Let me tell you what can happen if the right things happen in April in New York.

Step 1: If Governor Cuomo decides to push for Fair Elections, and use real political power to get a few reluctant legislators on board, New York can pass Fair Elections.

The new law will basically be what already happens in New York City: Candidates who raise $50 will get $300 in public funds. (I'm making these numbers up; it will be some kind of match like that). In New York City, each dollar a New York City resident donates up to $175 gets matched by $6.

Step 2: The new law will train all New York legislators in a different way of doing politics.

Right now, state candidates spend their days trying to calibrate policy for PepsiCo, Pfizer, JP Morgan and Citigroup, whose richest employees gave over half a million dollars to state legislative candidates last cycle. If they are talking to people who can give thousands and want lower taxes, they aren't going to talk about higher corporate taxes. Their stump speeches to the public and their private speeches to donors don't connect.

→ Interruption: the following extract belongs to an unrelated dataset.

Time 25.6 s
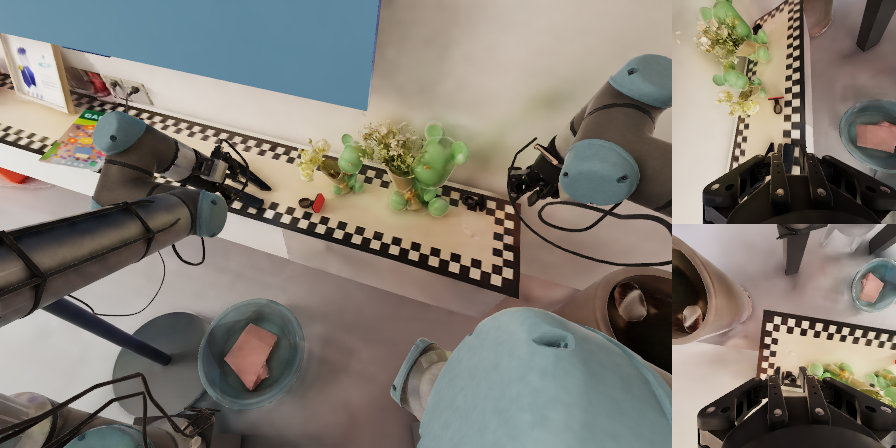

To raise half a million according to the new law, state candidates collectively will need to get 1,500 $50 contributions. (1500 * 50 * 7 = $525,000). Instead of trying to hide their tax favors to Citigroup, the candidates can raise their $50 from the same pool of people that vote -- their stump speeches will be their fundraising speeches, instead of having two different versions.

The new way of raising money will lead to a new Albany. I'm not saying everything will be 99 and 44/100th percent pure, but it wont have the Citigroup distortion that destroys it now.

Step 3: The new law will train the national press corps about Fair Elections.

We've got a fairly cynical and fast-moving press corps. They get that money in politics is a problem, and they will write that story. But they haven't shared with the national public that there is a working model -- from Connecticut, Maine, Arizona, and New York City -- that actually changes who runs for office and who they work for.

Lots of the press corps lives in New York. Once they see it in action and start seeing how it works and that it can work on a state level, they will start describing it, and make it part of the vernacular of political reporting. Instead of only cynical stories, they'll have to tell stories about a different kind of responsiveness.

Step 4: Two politicians from New York, trained in this system, will run for president in 2016.

This is just a hunch. I'm thinking two folks whose names start with C. But they will run on this platform, and use their power to push it, because they know that that the country is looking for a an alternative.

Step 5: Under massive pressure echoing the populist pressure of the early 1900s, national public fair elections laws will pass.

Once we've got presidential candidates on board, and the national press corps having told the public about it repeatedly, we can move to Congress and get national legislation passed.

All of this depends on Step 1, and Step 1 depends on Cuomo and Albany realizing that the country is paying attention. So please, pay attention.